Hence, the answer is 1633.

Example 4: There are ten boys $B_{1}, B_{2}, \ldots, B_{10}$ and five girls $G_{1}, G_{2}, \ldots, G_{5}$ in a class. Then the number of ways of forming a group consisting of three boys and three girls, if both $B_{1}$ and $B_{2}$ together should not be the members of a group, is_____________. [JEE MAINS 2022]

Solution: $\mathrm{n(B)=10 ,\quad n(a)=5}$

The number of ways of forming a group of 3 girls and 3 boys

$\mathrm{={ }^{10} C_{3} \times{ }^{5} C_{3}} \\$

$\mathrm{=\frac{10 \times 9 \times 8}{3 \times 2} \times \frac{5 \times 4}{2}=1200}$

The number of ways where two particular boys $\mathrm{B_{1}\: and\: B_{2}}$ be members of a group together

$\mathrm{=^8{C_{1}} \times^{5 } {C_{3}}=8 \times 10=80}$

Number of ways boys $\mathrm{B_{1}\: and\: B_{2}}$ are not in the same group together

Required no.of selections = $\mathrm{1200-80=1120}$

Hence, the answer is $\mathrm{1120}$ .

Example 5: Let $\mathrm{P}_{1}, \mathrm{P}_{2} \ldots, \mathrm{P}_{15}$ be 15 points on a circle. The number of distinct triangles formed by points $\mathrm{P}_{i}, \mathrm{P}_{j}, \mathrm{P}_{k}$ such that $i+j+k \neq 15$ , is : [JEE MAINS 2021a]

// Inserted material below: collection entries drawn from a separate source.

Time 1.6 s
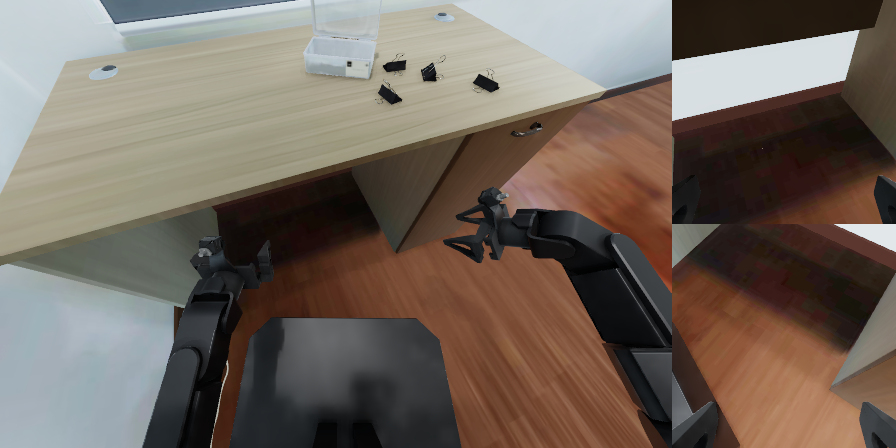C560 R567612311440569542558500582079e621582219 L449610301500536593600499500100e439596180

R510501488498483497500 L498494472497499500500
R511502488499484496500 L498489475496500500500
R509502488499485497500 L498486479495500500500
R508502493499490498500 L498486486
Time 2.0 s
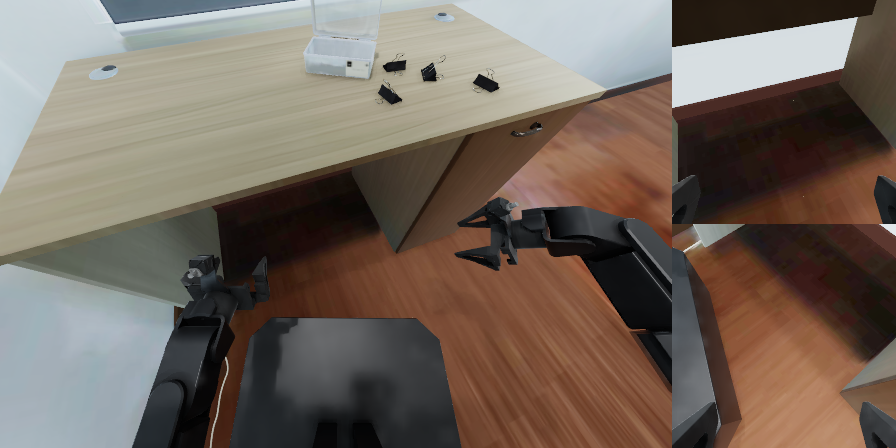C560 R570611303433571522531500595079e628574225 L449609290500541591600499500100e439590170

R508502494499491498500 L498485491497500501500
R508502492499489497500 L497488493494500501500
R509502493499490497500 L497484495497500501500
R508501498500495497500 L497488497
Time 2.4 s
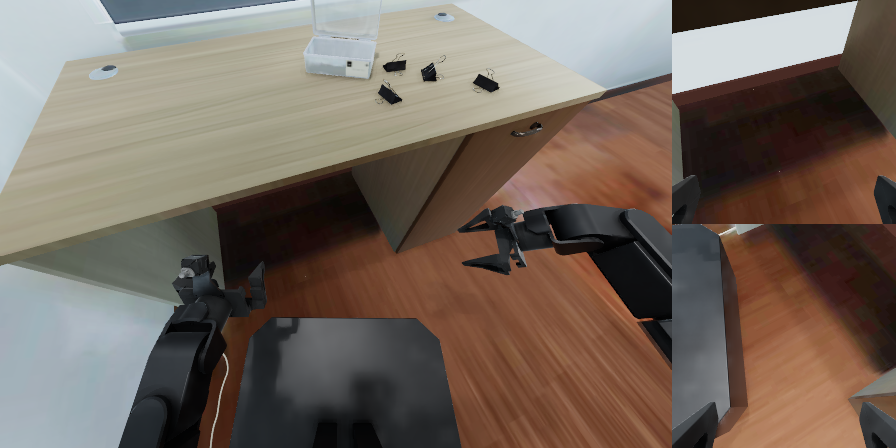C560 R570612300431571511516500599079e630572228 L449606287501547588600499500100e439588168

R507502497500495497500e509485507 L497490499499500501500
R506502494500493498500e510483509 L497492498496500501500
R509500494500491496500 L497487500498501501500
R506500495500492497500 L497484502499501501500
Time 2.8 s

Solution: Total no. of Triangles
$= \: ^{15}C_{3}= \frac{15\times 14\times 13}{3\times 2\times 1}= 455$

$Cases\: when\: i+j+k= 15\: are :$

$i= 1,j= 2,k= 12$

$i= 1,j= 3,k= 11$

.....

$i= 1,j= 6,k= 8$

$i= 2,j= 3,k= 10$

$i= 2,j= 4,k= 9$

$i= 2,j= 5,k= 8$

$i= 2,j= 6,k= 7$

$i= 3,j= 4,k= 8$

$i= 3,j= 5,k= 7$

$i= 4,j= 5,k= 6$

These are 12 cases

So Desired no. of triangles $= 455-12= 443$

Hence, the answer is 443

Summary

Understanding the principles of combinations equips individuals with powerful tools to solve complex problems involving selection, grouping, and probability calculations efficiently. These applications underscore the fundamental role of combinations in both theoretical and practical domains. Knowledge of combinations is required for data analysis, algorithm design, or decision-making processes that involve combinatorial reasoning.